How to Discuss Test Coverage Goals in English

Learn the English vocabulary and phrases for discussing test coverage targets, testing strategy, and quality trade-offs with an engineering team.

Conversations about test coverage often go wrong not because teams disagree on the value of testing, but because “coverage” itself is used loosely — sometimes meaning a percentage metric, sometimes meaning confidence in correctness, and sometimes meaning something closer to risk reduction. Being precise in English about what you mean by coverage, and why a particular target matters, turns these discussions from abstract debates into concrete engineering decisions. This post covers the vocabulary you need to discuss testing strategy clearly with your team.

Key Vocabulary

Code coverage — a metric describing the percentage of code lines, branches, or functions executed by the test suite, used as a rough proxy for how much of the codebase is exercised by tests. “Code coverage sits at 78% overall, but that number hides significant gaps in our payment processing module.”

Critical path — the core sequence of functionality that must work correctly for the system to fulfill its primary purpose, prioritized for testing regardless of overall coverage numbers. “Even at 100% coverage elsewhere, we treat the checkout critical path as requiring both unit and end-to-end tests, no exceptions.”

Test pyramid — a model describing the recommended proportion of test types in a healthy suite: many fast unit tests, fewer integration tests, and a small number of slow end-to-end tests. “Our test pyramid is inverted right now — we have far more brittle end-to-end tests than unit tests, which is why the suite is slow and flaky.”

Coverage gap — a specific, identified area of the codebase with insufficient or no test coverage, called out explicitly rather than referenced through an aggregate percentage. “The biggest coverage gap is in our error handling paths — the happy path is well tested, but failure scenarios mostly aren’t.”

Flaky test — a test that passes and fails inconsistently without any change to the underlying code, undermining confidence in the test suite as a whole. “We’re not adding new coverage to that module until we fix the flaky tests already there — a flaky suite is worse than no suite.”

Regression test — a test written specifically to confirm that a previously fixed bug does not reappear in future changes. “Every bug fix in this repository requires an accompanying regression test before merge — no exceptions.”

Risk-based testing — a testing strategy that prioritizes test effort based on the likelihood and impact of failure, rather than aiming for uniform coverage across the entire codebase. “We’re adopting risk-based testing — the billing service gets thorough coverage, while the internal admin tool gets lighter testing given its lower blast radius.”

Common Phrases

  • “Let’s not treat coverage percentage as the goal itself — it’s a proxy, and a flawed one.”
  • “This module is on the critical path, so it needs a higher testing bar regardless of overall targets.”
  • “We have a real coverage gap here, not just a low number — nobody has validated the failure scenarios.”
  • “The flaky tests are eroding trust in the suite; let’s stabilize before adding more.”
  • “I’d rather set a risk-based target than a blanket 80% coverage requirement across every service.”
  • “Let’s add a regression test for this specific bug before we close the ticket.”

Example Sentences

Proposing a coverage target in a team meeting: “Rather than mandating 90% coverage everywhere, I’d propose a risk-based approach: 90% or higher on payment and authentication code, and a lower, more flexible bar for internal tooling. This focuses our testing effort where a failure would actually hurt us.”

Explaining a coverage gap to a manager: “Our overall coverage number looks healthy at 82%, but that average is misleading — it hides a real gap in how we test failure and retry logic. I’d like to prioritize closing that gap before we add coverage elsewhere, since it’s a higher-risk area.”

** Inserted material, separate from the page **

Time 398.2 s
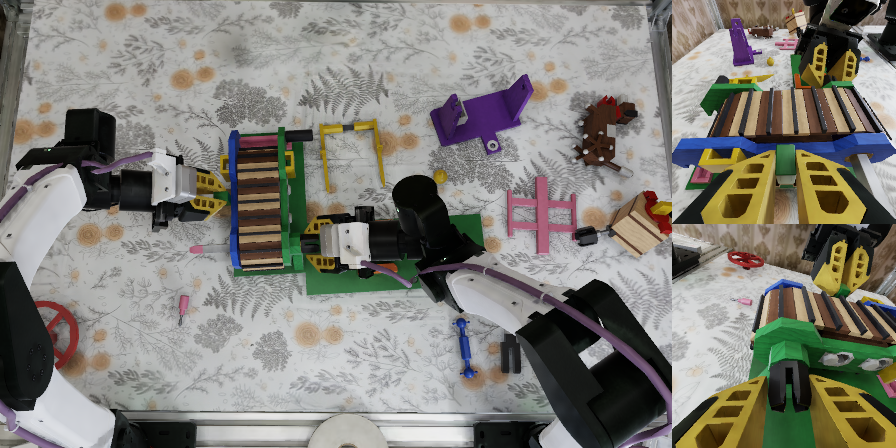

Pushing back on a flaky test suite: “Before we invest in raising coverage further, I think we need to address the flakiness in our existing suite. Right now, about 15% of test runs fail for reasons unrelated to actual code changes, which means the team has started ignoring failures — that’s a bigger risk than any coverage gap.”

Professional Tips

  • Avoid treating code coverage as a single meaningful number in isolation — always pair it with which parts of the codebase are actually covered, since 80% coverage concentrated in low-risk code is far less valuable than 60% concentrated on the critical path.
  • Use “critical path” to justify a higher testing bar for specific code, rather than arguing for uniformly high coverage across an entire codebase — it is both more persuasive and more resource-efficient.
  • Raise flaky tests as a trust problem, not just a technical annoyance — a suite the team doesn’t trust provides less real protection than a smaller, reliable one.
  • Frame testing strategy conversations around risk-based testing when negotiating priorities with a manager or product owner — it reframes the discussion from “how much testing” to “where does testing matter most.”

Practice Exercise

  1. Write two to three sentences proposing a risk-based testing target instead of a flat coverage percentage for a new service.
  2. Draft a message to your team explaining that a specific module has a coverage gap in its error handling, not just a low overall number.
  3. Explain, in two sentences, why a flaky test suite can be more harmful than having no tests in that area at all.